Design: Patients admitted over a 2-yr period were enrolled if they met the following criteria: Injury Severity Score > or = 9, intensive care unit (ICU) admission, hospitalization in another hospital < 24 hrs, no recent use of antibiotics.

Setting: Acute care trauma facility.

Patients: Any patient sustaining acute, blunt, or penetrating injury and meeting the enrollement criteria were eligible.

Interventions: Swab cultures of both internal nares were performed within 72 hrs of readmission and cultured for S. Aureus. Patients were prospectively monitored for S. Aureus infections until discharge.

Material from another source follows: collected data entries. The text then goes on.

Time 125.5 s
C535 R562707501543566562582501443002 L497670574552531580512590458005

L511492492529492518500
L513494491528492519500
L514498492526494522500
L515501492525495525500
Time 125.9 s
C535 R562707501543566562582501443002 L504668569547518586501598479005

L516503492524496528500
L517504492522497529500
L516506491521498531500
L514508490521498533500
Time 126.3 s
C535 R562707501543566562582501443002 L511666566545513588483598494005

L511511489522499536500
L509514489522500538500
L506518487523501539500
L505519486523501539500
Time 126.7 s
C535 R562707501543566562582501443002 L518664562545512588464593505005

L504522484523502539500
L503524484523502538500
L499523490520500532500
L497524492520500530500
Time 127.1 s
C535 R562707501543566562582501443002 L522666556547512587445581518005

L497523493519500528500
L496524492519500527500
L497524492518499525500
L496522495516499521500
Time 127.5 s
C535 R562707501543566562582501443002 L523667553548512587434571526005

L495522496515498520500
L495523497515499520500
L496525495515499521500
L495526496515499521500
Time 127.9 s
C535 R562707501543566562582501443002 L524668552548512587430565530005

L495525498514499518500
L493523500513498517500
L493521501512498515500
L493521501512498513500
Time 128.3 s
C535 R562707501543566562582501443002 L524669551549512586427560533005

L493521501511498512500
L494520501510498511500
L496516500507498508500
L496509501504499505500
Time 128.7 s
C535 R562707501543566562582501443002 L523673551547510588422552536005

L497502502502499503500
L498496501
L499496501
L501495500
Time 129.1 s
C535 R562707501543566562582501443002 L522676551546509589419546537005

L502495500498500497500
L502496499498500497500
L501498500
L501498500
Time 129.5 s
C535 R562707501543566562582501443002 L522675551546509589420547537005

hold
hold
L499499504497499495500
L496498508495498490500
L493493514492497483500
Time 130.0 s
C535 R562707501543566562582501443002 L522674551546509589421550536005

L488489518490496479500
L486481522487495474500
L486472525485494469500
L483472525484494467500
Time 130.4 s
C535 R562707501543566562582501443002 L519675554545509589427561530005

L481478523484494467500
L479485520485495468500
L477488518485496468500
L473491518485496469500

Measurements and main results: Admission nasal cultures were positive (NC+) for S. aureus in 144 of the 776 patients cultured. Forty of the 144 NC+ patients had isolated head (37) or high cervical spine (3) injury, and 11 of that group (27.5%) developed S. aureus infections. The remaining 104 patients positive for S. aureus on admission had no head injury (74) or head combined with torso and extremity injuries (30). S. aureus infection was diagnosed in 11 of the 104 patients (10.6%). The difference in incidence of infections is significant (p <.01), as is the difference in incidence of pneumonia (20% vs. 3.8%, respectively [p <.01]). Organisms causing pneumonia were often the same organisms isolated from the nares on admission.

Conclusions: Nasal colonization with S. aureus at the time of severe head injury increases the risk of S. aureus pneumonia during hospitalization. Prophylactic measures against S. aureus pneumonia may help reduce the length and cost of hospitalization.